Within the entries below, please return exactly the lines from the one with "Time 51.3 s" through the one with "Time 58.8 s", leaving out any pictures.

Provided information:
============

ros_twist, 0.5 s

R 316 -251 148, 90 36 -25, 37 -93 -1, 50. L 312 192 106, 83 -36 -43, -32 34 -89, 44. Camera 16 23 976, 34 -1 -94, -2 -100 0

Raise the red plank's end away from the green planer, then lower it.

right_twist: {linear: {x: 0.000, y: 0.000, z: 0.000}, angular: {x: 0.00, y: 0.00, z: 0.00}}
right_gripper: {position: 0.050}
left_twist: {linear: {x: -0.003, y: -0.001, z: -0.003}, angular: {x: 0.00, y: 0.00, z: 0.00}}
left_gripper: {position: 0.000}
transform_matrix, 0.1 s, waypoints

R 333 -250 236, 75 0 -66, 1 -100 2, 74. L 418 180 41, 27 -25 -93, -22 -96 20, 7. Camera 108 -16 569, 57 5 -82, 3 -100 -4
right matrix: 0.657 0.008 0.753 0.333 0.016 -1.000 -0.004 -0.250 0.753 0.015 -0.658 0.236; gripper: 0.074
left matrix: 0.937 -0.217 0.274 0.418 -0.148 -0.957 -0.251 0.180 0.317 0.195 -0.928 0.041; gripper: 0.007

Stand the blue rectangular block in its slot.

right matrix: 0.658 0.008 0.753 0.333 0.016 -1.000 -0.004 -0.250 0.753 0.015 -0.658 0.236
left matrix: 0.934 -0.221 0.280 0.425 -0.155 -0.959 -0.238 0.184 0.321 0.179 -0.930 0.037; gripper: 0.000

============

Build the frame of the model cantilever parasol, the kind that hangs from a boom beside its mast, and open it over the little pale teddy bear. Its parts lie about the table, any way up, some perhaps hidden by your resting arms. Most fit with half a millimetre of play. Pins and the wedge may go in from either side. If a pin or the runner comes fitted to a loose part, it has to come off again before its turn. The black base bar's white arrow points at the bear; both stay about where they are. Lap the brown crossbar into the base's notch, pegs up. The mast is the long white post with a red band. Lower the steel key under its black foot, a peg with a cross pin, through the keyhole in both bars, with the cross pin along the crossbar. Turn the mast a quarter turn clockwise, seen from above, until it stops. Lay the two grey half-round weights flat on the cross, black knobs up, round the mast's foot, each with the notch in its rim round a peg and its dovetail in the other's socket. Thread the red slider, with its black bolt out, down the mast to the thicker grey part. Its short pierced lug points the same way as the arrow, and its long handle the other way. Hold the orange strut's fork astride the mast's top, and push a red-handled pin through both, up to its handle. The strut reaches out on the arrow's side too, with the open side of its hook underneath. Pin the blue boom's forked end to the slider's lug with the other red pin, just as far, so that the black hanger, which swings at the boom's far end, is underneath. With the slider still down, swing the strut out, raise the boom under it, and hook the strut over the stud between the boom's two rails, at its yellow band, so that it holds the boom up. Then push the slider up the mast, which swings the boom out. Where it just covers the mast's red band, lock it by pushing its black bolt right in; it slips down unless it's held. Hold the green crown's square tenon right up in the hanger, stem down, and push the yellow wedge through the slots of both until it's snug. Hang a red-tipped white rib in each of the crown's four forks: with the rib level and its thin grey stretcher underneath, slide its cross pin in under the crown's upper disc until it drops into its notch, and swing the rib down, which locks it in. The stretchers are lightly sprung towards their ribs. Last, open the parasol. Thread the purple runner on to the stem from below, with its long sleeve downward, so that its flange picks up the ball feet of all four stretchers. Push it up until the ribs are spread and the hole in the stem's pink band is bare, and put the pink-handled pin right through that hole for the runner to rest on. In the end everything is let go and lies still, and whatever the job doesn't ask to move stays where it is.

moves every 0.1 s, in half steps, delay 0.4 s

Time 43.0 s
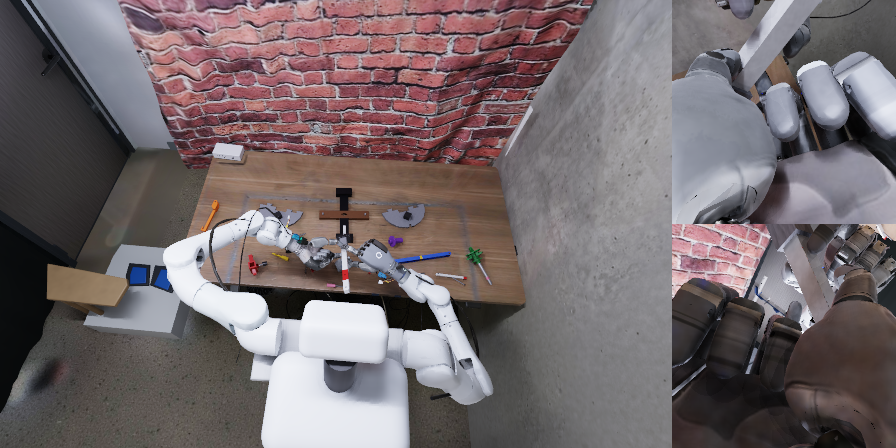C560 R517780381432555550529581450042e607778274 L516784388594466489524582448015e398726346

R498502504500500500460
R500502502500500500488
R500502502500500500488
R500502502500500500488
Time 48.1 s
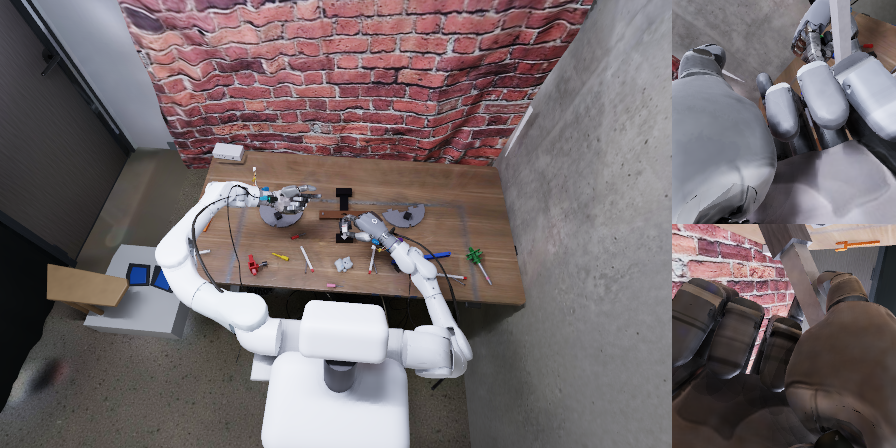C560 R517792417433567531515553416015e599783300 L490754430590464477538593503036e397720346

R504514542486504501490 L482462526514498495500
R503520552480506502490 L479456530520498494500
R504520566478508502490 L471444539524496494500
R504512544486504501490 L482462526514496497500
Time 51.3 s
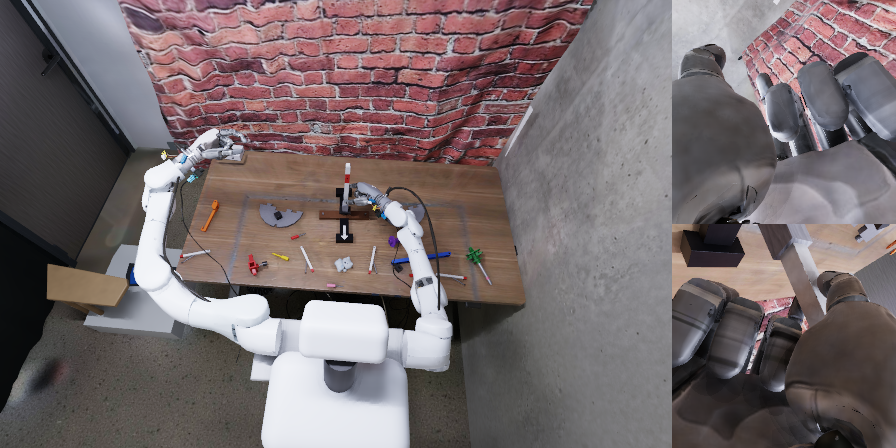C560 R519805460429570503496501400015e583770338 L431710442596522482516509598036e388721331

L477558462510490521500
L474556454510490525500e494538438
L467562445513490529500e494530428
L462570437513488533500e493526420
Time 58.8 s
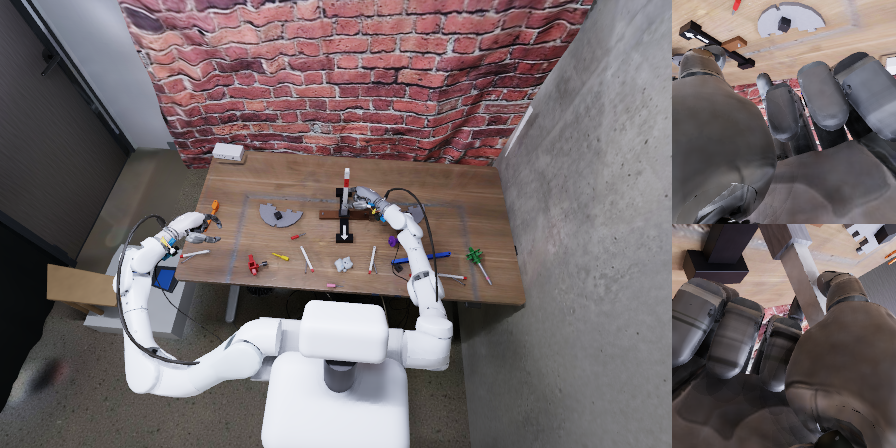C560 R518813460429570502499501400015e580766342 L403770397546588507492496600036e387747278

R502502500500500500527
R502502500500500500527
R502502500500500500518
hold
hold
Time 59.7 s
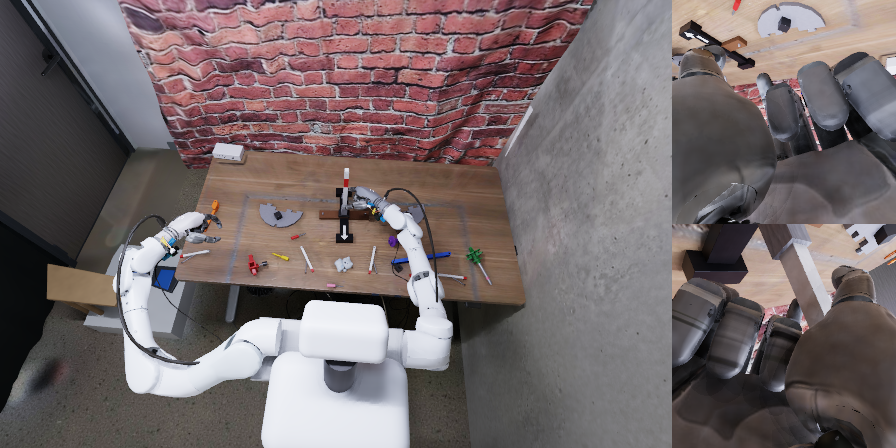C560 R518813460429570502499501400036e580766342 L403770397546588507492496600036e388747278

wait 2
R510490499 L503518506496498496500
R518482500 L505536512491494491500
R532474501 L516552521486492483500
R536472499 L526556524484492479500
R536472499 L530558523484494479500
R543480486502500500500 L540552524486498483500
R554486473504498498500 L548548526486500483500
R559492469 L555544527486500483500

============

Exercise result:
Time 51.3 s
C560 R519805460429570503496501400015e583770338 L431710442596522482516509598036e388721331

L477558462510490521500
L474556454510490525500e494538438
L467562445513490529500e494530428
L462570437513488533500e493526420
Time 58.8 s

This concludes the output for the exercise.